On Monday, the Wall Street Journal (WSJ), in an article entitled “Olympus Admits to Hiding Losses” reporters Kana Inagaki and Phred Dvorak, wrote about the scheme by which the Olympus Corp. hid years of investment losses by making wildly overpriced acquisitions and then writing off the investments losses by writing down the value of the acquisitions. Such a business strategy  is so well known in Japan that it even has a name, “tobashi.”

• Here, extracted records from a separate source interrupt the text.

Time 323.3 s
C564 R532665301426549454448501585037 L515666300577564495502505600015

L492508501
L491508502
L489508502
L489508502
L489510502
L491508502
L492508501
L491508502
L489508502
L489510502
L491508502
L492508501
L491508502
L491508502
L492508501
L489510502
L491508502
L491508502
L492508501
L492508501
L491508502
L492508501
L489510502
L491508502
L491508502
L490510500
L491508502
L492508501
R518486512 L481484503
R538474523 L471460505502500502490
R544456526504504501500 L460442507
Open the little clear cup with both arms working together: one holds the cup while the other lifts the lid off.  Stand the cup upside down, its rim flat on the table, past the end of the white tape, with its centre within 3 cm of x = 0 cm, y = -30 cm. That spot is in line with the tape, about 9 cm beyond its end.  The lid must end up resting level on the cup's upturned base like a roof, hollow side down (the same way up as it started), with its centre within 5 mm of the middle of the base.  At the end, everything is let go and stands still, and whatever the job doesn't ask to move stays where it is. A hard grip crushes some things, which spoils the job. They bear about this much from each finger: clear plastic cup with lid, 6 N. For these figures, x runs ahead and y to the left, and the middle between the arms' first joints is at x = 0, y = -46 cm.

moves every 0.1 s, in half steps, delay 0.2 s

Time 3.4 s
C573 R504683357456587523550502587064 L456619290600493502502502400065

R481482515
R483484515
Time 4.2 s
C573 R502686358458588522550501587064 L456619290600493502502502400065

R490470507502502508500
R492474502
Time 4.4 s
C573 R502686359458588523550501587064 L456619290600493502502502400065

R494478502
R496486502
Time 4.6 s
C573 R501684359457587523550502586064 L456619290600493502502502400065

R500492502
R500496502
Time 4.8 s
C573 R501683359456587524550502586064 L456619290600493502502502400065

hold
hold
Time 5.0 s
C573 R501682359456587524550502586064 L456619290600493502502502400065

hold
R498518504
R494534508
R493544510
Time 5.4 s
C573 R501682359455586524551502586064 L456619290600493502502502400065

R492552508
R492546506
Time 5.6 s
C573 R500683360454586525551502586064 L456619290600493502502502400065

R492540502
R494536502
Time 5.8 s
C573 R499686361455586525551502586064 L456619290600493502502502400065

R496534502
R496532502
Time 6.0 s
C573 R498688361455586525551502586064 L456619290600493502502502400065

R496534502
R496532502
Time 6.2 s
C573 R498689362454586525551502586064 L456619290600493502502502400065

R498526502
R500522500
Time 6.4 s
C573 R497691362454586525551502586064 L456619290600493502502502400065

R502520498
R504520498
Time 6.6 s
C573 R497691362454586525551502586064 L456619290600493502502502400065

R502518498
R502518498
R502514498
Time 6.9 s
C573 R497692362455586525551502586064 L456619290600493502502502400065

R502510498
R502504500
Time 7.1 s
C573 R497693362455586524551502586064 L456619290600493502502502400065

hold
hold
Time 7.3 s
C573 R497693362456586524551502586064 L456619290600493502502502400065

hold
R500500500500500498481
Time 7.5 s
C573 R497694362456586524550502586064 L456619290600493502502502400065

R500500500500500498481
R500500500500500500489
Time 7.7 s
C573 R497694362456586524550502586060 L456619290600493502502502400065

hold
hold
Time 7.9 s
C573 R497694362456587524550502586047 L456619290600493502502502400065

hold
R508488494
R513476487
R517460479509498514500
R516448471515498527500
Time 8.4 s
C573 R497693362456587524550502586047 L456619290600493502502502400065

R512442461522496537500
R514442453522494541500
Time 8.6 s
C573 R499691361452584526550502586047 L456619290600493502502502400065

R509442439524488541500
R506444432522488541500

To recap this story, on October 14, 2011 the now-resigned Olympus Chairman, Tsuyoshi Kikukawa, dismissed the former head of the company, the Briton Michael C. Woodford, citing cultural differences in management styles. Mr. Woodford contended that he had been fired after raising questions about a series of acquisitions made by Olympus, that, he said, were inexplicably high prices paid for the acquired companies or involved exorbitant advisory fees paid to tiny entities which acted as agents of Olympus for the transactions in question. Indeed one of these commissions was a payment of $687 million, almost one-third of the amount of a transaction of just less than $2 billion. Of course the company claimed he was fired for the catch-all usual suspect reason, that being he was ‘not a team player.’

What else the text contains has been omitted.